Las terribles regiones oscuras del mundo de los espíritus. ¿Qué hay de ellos, dirás? Son obra del hombre, sólo del hombre.
Por supuesto, podría devolveros estas palabras de la manera más amistosa, añadiendo que son obra de hombres que han venido todos de la tierra.
Los desagradables rasgos de esas regiones son el resultado de los desagradables habitantes que habitan en ellas, así como todas las bellezas naturales de los reinos de luz reflejan las mentes y los pensamientos de quienes viven en ellos.
En los reinos oscuros, no hay árboles ni flores y, como su designación dice la verdad, ni siquiera hay luz.
Los olores pestilentes que contaminan el aire no son más que una indicación más de la calidad de sus habitantes. Esa es su creación en la medida en que son capaces de hacerlo. Creador de todas las cosas invisibles.

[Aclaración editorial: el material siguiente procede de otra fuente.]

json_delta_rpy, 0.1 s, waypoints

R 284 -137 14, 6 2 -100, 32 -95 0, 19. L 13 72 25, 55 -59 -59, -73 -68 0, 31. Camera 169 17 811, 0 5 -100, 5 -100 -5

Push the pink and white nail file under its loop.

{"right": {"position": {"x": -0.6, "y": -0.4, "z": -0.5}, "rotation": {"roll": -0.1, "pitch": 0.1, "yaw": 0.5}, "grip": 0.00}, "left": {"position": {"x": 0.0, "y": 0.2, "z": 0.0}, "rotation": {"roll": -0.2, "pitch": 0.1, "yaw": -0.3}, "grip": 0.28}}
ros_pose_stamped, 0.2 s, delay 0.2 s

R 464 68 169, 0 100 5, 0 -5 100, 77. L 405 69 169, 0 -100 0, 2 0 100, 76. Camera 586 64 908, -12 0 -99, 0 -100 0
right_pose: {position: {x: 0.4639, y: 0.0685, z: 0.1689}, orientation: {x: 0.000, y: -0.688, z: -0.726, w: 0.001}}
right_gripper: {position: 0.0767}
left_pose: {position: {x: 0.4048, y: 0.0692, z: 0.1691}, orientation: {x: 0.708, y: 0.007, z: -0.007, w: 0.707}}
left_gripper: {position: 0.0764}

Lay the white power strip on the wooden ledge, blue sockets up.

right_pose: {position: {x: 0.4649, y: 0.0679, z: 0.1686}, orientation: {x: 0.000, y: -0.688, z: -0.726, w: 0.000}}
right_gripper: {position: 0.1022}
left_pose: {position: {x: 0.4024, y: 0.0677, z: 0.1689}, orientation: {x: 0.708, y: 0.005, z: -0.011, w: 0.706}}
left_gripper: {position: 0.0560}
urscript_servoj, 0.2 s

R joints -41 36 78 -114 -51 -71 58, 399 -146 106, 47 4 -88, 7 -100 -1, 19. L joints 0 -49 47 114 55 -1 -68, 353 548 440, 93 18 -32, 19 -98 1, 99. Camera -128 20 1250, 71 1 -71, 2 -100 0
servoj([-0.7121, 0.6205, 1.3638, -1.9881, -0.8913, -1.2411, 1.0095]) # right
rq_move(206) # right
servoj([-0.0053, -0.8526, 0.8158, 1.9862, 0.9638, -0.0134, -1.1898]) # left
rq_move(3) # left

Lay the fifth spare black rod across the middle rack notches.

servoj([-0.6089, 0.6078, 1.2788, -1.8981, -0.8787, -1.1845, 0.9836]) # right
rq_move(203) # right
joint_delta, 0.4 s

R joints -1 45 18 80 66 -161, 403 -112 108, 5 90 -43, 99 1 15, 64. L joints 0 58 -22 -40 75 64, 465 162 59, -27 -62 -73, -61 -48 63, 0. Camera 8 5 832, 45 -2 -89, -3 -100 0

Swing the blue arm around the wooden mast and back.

Hay mentes teológicas en la tierra, tanto pasadas como presentes, que creían o todavía creen que el Padre sería responsable de los charcos de hedor inmundo que se encuentran en los reinos de la oscuridad, junto con los muchos más horrores innombrables que allí habitan.
¿Por qué no los barre y acaba con ellos para siempre?
No corresponde al Padre emprender esta obra, pero tan pronto como la condición espiritual del hombre sobre la tierra mejore, y mejore aún más, muy pronto estas regiones dejarán de estar pobladas desde la tierra.
Si a partir de hoy, para siempre, ninguna alma entrara en esas esferas para ocupar su morada, entonces, con el tiempo, aquellos a quienes se dedica el trabajo podrían limpiarlas gradualmente de sus habitantes. Con su paso a los reinos superiores, los reinos inferiores de oscuridad también desaparecerían.
Esto no es más que el funcionamiento de la ley natural, y tales leyes siempre funcionarán así. El Padre no interviene para realizar trucos milagrosos como la Iglesia cree con cariño que hace.
Si el hombre mejorara su condición espiritual en la tierra antes de venir al mundo de los espíritus, sus repugnantes chozas terrestres de viviendas serían las primeras en desaparecer.
La palabra sobrenatural carece por completo de significado ni en vuestro mundo ni en el nuestro. El Padre mismo no actúa por encima ni más allá de lo natural.
Las leyes naturales son primordiales y el Padre es el gran ejemplo de ellas.